En aquel tiempo, dijo Jesús a sus discípulos:

Un hombre rico tenía un administrador, y le llegó la denuncia de que derrochaba sus bienes. Entonces lo llamó y le dijo: “¿Qué es eso que me cuentan de ti? Entrégame el balance de tu gestión, porque quedas despedido. El administrador se puso a echar sus cálculos: ¿Qué voy a hacer ahora que mi amo me quita el empleo? Para cavar no tengo fuerzas; mendigar me da vergüenza. Ya sé lo que voy a hacer para que, cuando me echen de la administración, encuentre quien me reciba en su casa. Fue llamando uno a uno a los deudores de su amo y dijo al primero: ¿Cuánto debes a mi amo? Éste respondió: Cien barriles de aceite. Él le dijo: Aquí está tu recibo; aprisa, siéntate y escribe cincuenta. Luego dijo a otro: Y tú, ¿cuánto debes” Él contestó: Cien fanegas de trigo. Le dijo: Aquí está tu recibo, escribe ochenta. Y el amo felicitó al administrador injusto, por la astucia con que había procedido. Ciertamente, los hijos de este mundo son más astutos con su gente que los hijos de la luz.

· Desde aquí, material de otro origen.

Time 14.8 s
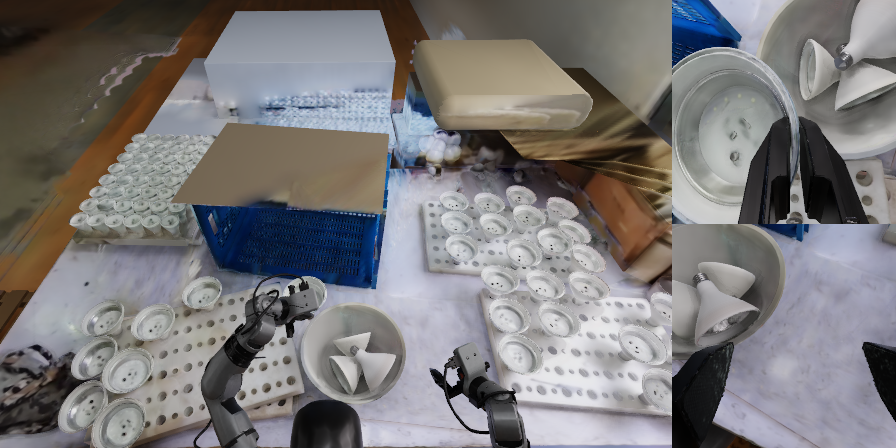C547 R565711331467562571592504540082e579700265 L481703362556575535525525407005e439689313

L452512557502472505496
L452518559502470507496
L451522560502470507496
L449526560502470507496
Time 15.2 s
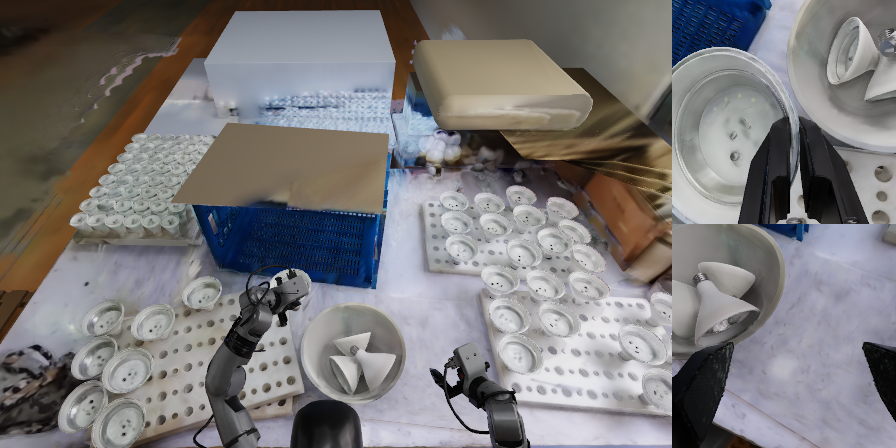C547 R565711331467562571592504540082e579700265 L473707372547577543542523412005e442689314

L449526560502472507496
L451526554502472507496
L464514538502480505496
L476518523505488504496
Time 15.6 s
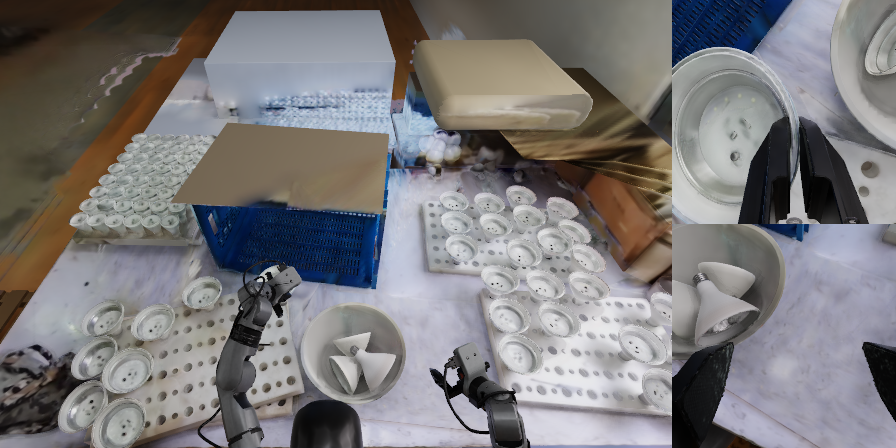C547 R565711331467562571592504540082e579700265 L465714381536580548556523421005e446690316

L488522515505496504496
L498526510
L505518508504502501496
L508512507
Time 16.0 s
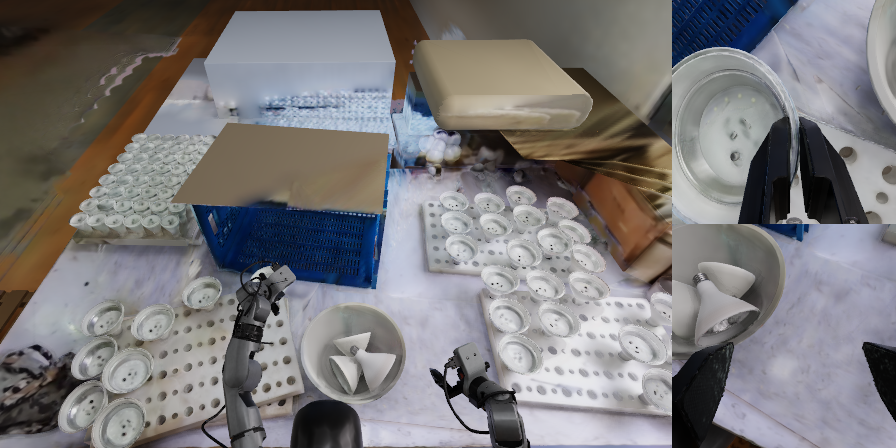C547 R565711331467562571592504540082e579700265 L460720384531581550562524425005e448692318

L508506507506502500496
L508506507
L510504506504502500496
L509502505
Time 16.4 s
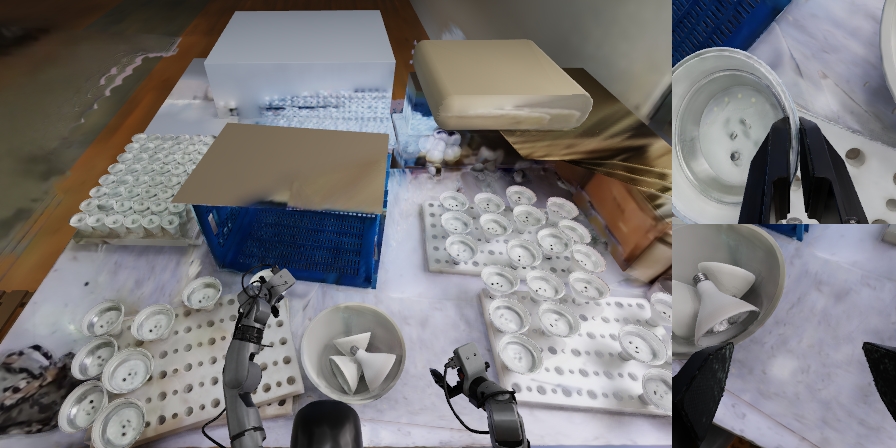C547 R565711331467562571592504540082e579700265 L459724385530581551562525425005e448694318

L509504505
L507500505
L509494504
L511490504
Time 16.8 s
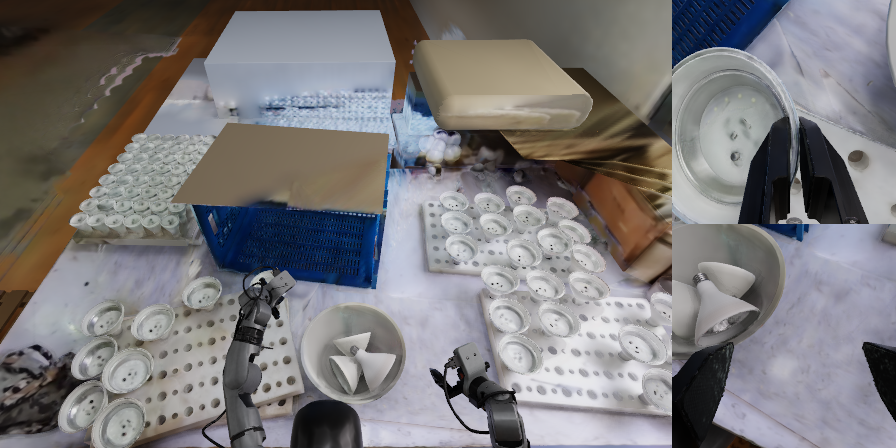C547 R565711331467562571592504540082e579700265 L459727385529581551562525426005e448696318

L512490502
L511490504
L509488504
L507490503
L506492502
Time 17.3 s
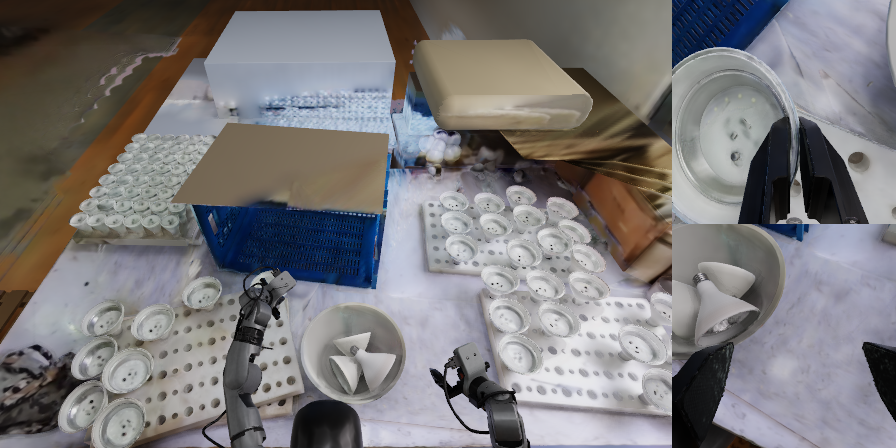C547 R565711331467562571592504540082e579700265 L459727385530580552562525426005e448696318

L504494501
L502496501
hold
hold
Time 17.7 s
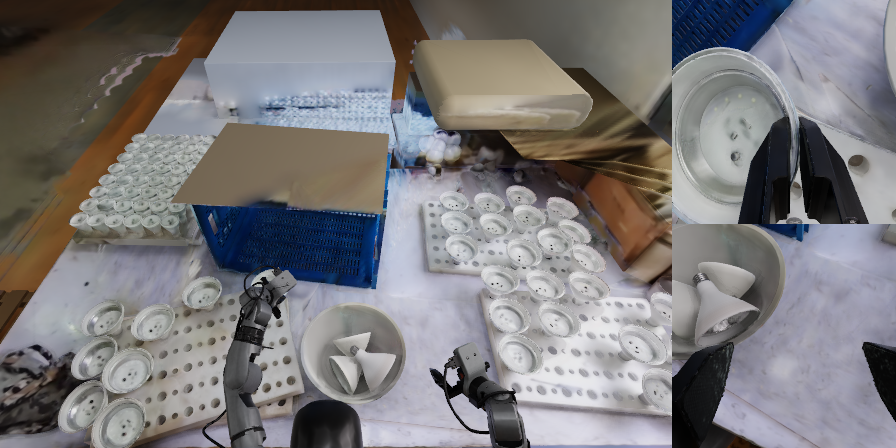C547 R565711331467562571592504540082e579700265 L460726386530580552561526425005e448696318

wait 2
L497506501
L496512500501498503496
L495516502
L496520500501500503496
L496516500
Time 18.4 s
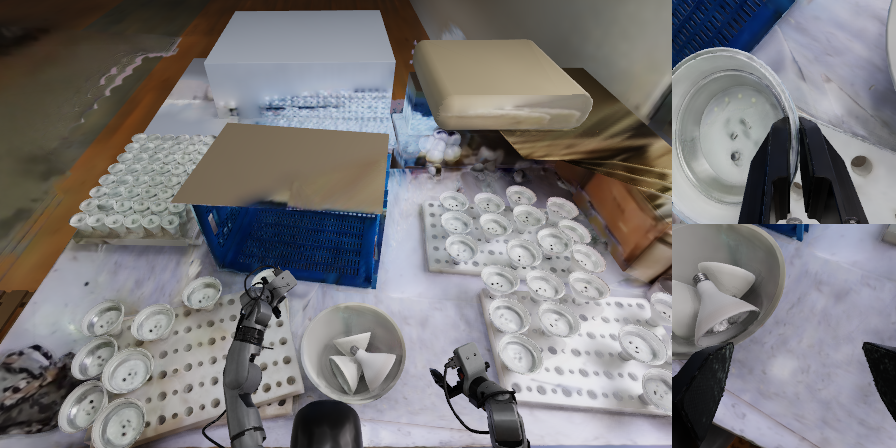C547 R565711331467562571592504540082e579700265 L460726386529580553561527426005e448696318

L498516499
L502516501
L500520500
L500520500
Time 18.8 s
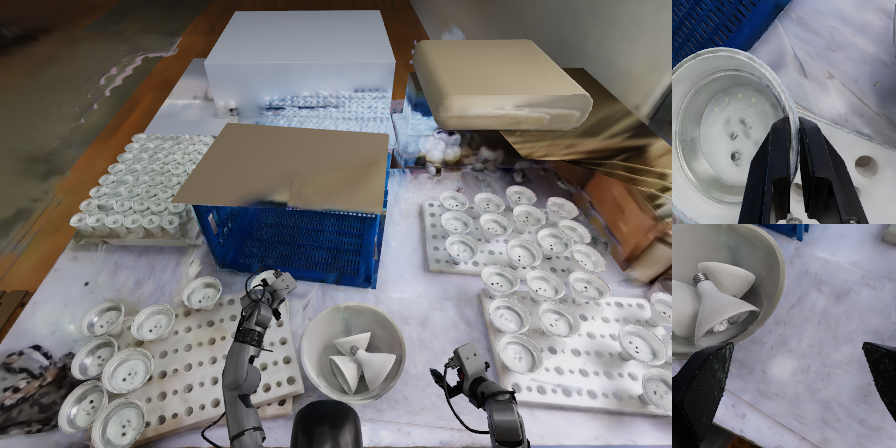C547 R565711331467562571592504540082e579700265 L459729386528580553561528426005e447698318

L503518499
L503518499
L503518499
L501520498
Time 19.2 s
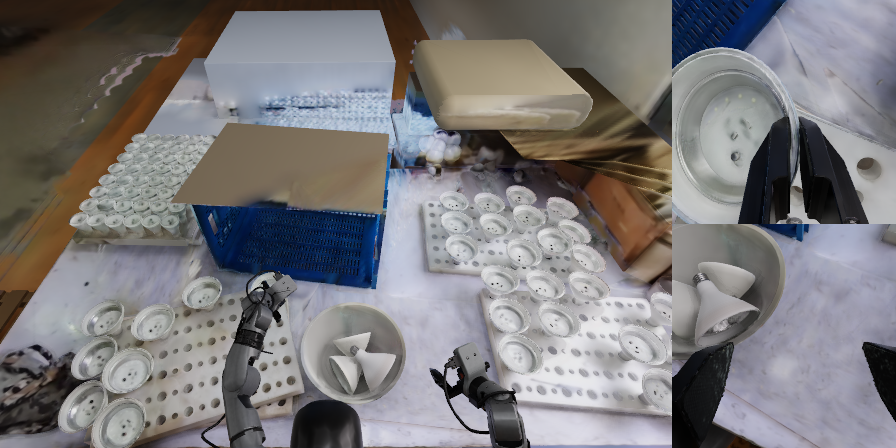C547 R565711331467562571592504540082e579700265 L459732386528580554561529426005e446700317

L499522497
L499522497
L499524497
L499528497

Y yo os digo: ganaos amigos con el dinero injusto, para que, cuando os falte, os reciban en las moradas eternas. El que es de fiar en lo menudo también en lo importante es de fiar; el que no es honrado en lo menudo tampoco en lo importante es honrado. Si no fuisteis de fiar en el vil dinero, ¿quién os confiará lo que vale de veras? Si no fuisteis de fiar en lo ajeno, ¿lo vuestro, quién os lo dará? Ningún siervo puede servir a dos amos, porque, o bien aborrecerá a uno y amará al otro, o bien se dedicará al primero y no hará caso del segundo. No podéis servir a Dios y al dinero.